Hybrid-Sensitivity-Weighted-Quantization (HSWQ)

High-fidelity FP8 quantization for diffusion models (Z Image Turbo family). HSWQ uses sensitivity and importance analysis instead of naive uniform cast, and offers two modes: standard-compatible (V1) and high-performance scaled (V2).

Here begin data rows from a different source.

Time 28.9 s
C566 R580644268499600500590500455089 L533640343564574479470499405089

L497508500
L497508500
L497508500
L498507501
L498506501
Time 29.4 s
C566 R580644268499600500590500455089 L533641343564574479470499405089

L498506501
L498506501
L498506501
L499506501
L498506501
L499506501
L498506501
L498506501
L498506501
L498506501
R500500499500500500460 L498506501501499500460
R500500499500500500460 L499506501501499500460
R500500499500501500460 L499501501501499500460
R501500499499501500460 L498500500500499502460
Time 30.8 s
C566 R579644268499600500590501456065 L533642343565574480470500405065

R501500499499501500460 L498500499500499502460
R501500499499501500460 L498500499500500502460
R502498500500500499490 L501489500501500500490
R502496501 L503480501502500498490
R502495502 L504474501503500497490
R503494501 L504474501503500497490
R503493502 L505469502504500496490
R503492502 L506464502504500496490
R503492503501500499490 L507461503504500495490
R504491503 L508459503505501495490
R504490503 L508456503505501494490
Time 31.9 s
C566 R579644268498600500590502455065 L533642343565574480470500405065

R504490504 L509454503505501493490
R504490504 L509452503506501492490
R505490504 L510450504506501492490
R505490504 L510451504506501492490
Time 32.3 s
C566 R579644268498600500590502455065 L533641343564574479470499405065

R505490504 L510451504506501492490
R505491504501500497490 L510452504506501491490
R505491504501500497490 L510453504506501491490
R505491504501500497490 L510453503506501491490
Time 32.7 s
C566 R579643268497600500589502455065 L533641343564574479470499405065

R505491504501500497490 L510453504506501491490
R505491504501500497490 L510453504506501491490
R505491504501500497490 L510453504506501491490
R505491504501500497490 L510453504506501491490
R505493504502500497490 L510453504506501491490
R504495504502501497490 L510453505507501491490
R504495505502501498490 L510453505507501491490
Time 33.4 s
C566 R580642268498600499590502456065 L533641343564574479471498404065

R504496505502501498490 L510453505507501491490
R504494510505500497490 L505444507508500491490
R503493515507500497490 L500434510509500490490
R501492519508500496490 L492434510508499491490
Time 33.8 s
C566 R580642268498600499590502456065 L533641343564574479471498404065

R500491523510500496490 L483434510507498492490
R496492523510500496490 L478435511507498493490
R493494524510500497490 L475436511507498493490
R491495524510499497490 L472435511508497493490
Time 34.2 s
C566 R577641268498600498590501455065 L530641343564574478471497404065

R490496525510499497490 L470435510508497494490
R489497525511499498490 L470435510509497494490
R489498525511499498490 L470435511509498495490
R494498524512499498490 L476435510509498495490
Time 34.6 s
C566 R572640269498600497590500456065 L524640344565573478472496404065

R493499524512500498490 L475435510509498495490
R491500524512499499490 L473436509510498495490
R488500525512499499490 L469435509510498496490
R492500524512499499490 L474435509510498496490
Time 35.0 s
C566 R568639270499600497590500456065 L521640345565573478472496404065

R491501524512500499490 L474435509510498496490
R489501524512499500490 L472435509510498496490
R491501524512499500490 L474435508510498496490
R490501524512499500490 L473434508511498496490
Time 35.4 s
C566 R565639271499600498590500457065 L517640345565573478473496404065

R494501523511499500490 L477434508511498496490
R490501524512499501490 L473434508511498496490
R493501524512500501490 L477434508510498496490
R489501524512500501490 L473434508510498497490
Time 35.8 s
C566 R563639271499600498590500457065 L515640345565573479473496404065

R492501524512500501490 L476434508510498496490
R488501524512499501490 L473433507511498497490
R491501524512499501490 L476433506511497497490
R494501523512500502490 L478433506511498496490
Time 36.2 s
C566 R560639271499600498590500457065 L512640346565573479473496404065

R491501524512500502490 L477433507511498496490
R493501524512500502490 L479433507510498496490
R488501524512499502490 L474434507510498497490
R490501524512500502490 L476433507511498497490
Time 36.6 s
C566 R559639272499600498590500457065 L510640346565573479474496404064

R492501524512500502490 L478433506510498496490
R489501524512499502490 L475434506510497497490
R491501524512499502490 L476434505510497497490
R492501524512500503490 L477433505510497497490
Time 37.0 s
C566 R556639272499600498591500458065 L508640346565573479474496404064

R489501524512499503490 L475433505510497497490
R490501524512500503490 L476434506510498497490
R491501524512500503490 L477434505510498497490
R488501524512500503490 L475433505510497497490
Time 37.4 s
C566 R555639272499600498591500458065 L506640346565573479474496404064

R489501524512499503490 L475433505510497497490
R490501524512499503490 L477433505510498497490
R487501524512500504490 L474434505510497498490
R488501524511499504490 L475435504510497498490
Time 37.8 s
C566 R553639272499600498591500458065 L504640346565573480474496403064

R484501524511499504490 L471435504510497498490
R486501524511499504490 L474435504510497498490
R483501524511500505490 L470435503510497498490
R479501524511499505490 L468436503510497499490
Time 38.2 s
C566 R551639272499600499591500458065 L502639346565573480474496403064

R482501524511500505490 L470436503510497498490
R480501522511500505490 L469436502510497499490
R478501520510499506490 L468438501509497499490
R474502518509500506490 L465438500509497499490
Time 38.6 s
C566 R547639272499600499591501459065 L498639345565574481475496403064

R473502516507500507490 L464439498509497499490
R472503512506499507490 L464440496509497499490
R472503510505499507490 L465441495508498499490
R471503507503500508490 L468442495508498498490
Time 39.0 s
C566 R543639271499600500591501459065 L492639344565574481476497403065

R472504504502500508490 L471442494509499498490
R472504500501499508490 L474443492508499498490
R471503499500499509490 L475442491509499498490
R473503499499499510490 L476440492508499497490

Technical details: md/HSWQ_ Hybrid Sensitivity Weighted Quantization.md

How to quantize: How to quantize Z Image.md

Z Image Benchmark Test Results: Z Image Benchmark Test Results.md

Overview

Feature	V1: Standard Compatible	V2: High Performance Scaled
Compatibility	Full (100%), any FP8 loader	The scaled model does not perform well in the current ComfyUI.
File format	Standard FP8 (`torch.float8_e4m3fn`)	Extended FP8 (weights + `.scale` metadata)
Image quality (SSIM)	~0.96 (theoretical limit)	~Unable to measure at this time
Mechanism	Optimal clipping (smart clipping)	Full-range scaling (dynamic scaling)
Use case	Distribution, general users	In-house, max quality, server-side

File size is reduced by about 60-70% vs FP16 while keeping best quality per use case.

Architecture

Dual Monitor System - During calibration, two metrics are collected:
- Sensitivity (output variance): layers that hurt image quality most if corrupted - top fraction kept in FP16 per keep ratio.
- Importance (input mean absolute value): per-channel contribution - used as weights in the weighted histogram.
Rigorous FP8 Grid Simulation - Uses a physical grid (all 0-255 values cast to torch.float8_e4m3fn) instead of theoretical formulas, so MSE matches real runtime.
Weighted MSE Optimization - Finds parameters that minimize quantization error using the importance histogram.

Modes

V1 (scaled=False): No scaling; only the clipping threshold (amax) is optimized. Output is standard FP8 weights. Use when you need maximum compatibility.
V2 (scaled=True): Weights are scaled to FP8 range, quantized, and inverse scale S is stored in Safetensors (.scale). Unavailable until a dedicated loader exists.

Recommended Parameters

Samples: 32 (recommended).
Keep ratio: 0.05-0.25 (5-25%) - keeps critical layers in FP16; for Z Image Turbo (ZIT), 5-10% often gives sufficient quality.
Steps: 25 (recommended) - to include early denoising sensitivity.

Benchmark (Reference)

Model	SSIM (Avg)	File size	Compatibility
Original FP16	1.0000	100% (6.5GB)	High
Naive FP8	0.75-0.92	50%	High
HSWQ V1	0.88-0.99	60-70% (FP16 mixed)	High
HSWQ V2	Unable to measure at this time	60-70% (FP16 mixed)	Low (custom loader)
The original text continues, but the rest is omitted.